2021年で4回目の開催となる『やんばるアートフェスティバル』は、自然豊かな沖縄北部のやんばるエリアを会場とする地域芸術祭。
会場となる「山原(やんばる)」は、文字どおりの亜熱帯の森のほか、美しい河川も流れる自然豊かなエリアで、そのほとんどが国立公園に指定されているほど。海やビーチとはまた違う沖縄の魅力が、近年多くの人を惹きつけています。
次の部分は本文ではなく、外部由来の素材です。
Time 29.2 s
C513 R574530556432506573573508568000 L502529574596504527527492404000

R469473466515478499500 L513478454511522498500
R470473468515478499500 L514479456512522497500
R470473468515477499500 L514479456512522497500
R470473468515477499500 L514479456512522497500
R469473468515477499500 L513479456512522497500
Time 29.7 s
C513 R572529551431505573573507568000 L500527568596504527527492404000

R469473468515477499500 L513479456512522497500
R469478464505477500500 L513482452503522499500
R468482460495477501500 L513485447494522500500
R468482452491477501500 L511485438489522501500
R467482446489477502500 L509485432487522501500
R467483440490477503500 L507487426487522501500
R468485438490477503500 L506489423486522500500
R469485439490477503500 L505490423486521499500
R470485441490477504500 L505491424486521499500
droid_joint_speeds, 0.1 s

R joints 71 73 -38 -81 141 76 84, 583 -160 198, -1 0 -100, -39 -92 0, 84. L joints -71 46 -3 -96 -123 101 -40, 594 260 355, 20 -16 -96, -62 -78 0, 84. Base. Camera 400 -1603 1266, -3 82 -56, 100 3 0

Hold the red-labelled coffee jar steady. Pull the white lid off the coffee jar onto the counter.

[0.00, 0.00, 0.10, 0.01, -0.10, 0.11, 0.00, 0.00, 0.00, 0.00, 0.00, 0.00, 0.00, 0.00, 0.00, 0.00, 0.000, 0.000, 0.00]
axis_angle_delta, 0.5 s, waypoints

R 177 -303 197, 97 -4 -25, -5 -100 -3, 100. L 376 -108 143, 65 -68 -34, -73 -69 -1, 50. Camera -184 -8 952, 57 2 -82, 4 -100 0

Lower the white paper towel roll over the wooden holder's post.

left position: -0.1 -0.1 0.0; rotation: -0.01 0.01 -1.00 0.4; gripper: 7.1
『やんばるアートフェスティバル』では、現代アート作品の展示だけでなく、やちむん(陶器)や木工などを手掛ける沖縄の工芸作家を一堂に集め、その作品を実際に購入できるのも大きな特徴。そこで今回は『やんばるアートフェスティバル』と一緒に楽しめる、ローカルな工芸作家を扱うお店や工房をご紹介します。
※本記事は『HereNow』にて過去に掲載された記事です。
琉球藍で染められた暮らしの道具たち。森に溶け込む工房『藍風』
名護市中心部から車で約20分、山間の急な坂道を登っていくとたどり着くのが、琉球藍染め工房『藍風』。正面には藍染を体験できる工房があり、階段を登っていくとカフェ&ギャラリーショップがある。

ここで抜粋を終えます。